使用 Python 的 Elasticsearch JSON 批量索引

[英]Elasticsearch JSON Bulk Indexing using Python

I have a huge amount of data in a single JSON that I want to get it into Elasticsearch to do some visualizations in Kibana.我在单个 JSON 中有大量数据,我想将其放入 Elasticsearch 以在 Kibana 中进行一些可视化。 My JSON currently looks somewhat like this:我的 JSON 目前看起来有点像这样:

[{"field1": "x", "field2": "y"},
{"field1": "w", "field2": "z"}]
...etc

After doing some research, I found that the best way to feed this data to Elasticsearch is using the Bulk API, but first I need to reformat my data to look like this:在做了一些研究之后,我发现将这些数据提供给 Elasticsearch 的最佳方法是使用 Bulk API,但首先我需要重新格式化我的数据,如下所示:

{"index":{"_index": "myindex", "type": "entity_type", "_id": 1}}
{"field1": "x", "field2": "y"}
{"index":{"_index": "myindex", "type": "entity_type", "_id": 2}}
{"field1": "w", "field2": "z"}
...etc

And then I have to post this file using curl.然后我必须使用 curl 发布这个文件。

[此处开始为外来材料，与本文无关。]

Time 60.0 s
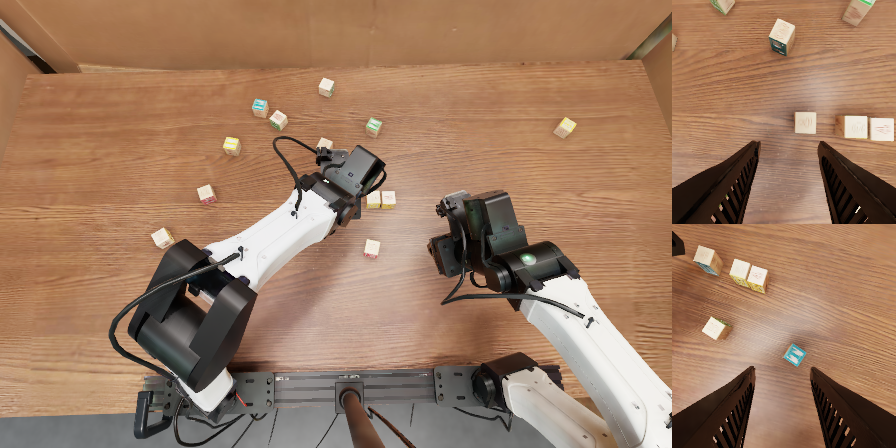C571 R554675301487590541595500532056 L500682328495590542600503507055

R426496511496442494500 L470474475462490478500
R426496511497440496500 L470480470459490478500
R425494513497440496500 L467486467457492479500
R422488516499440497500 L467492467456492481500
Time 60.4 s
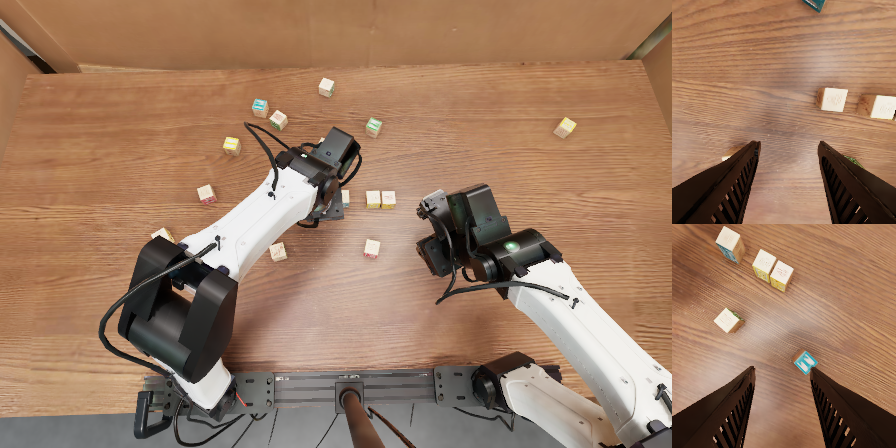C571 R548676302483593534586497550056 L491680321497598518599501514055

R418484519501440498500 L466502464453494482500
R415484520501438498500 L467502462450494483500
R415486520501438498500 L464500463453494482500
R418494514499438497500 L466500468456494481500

All of this is part of a bigger Python project so I would like to know the best way to do the reformatting of my data and how to get it into Elasticsearch using Python.所有这些都是一个更大的 Python 项目的一部分,所以我想知道重新格式化我的数据的最佳方法以及如何使用 Python 将其导入 Elasticsearch。 I've thought of using regular expressions for the reformatting (re.sub and replace) and also I've looked at elasticsearch bulk helper to post the data but I couldn't figure out a solution.我想过使用正则表达式进行重新格式化(re.sub 和 replace),并且我还查看了 elasticsearch 批量帮助程序来发布数据,但我找不到解决方案。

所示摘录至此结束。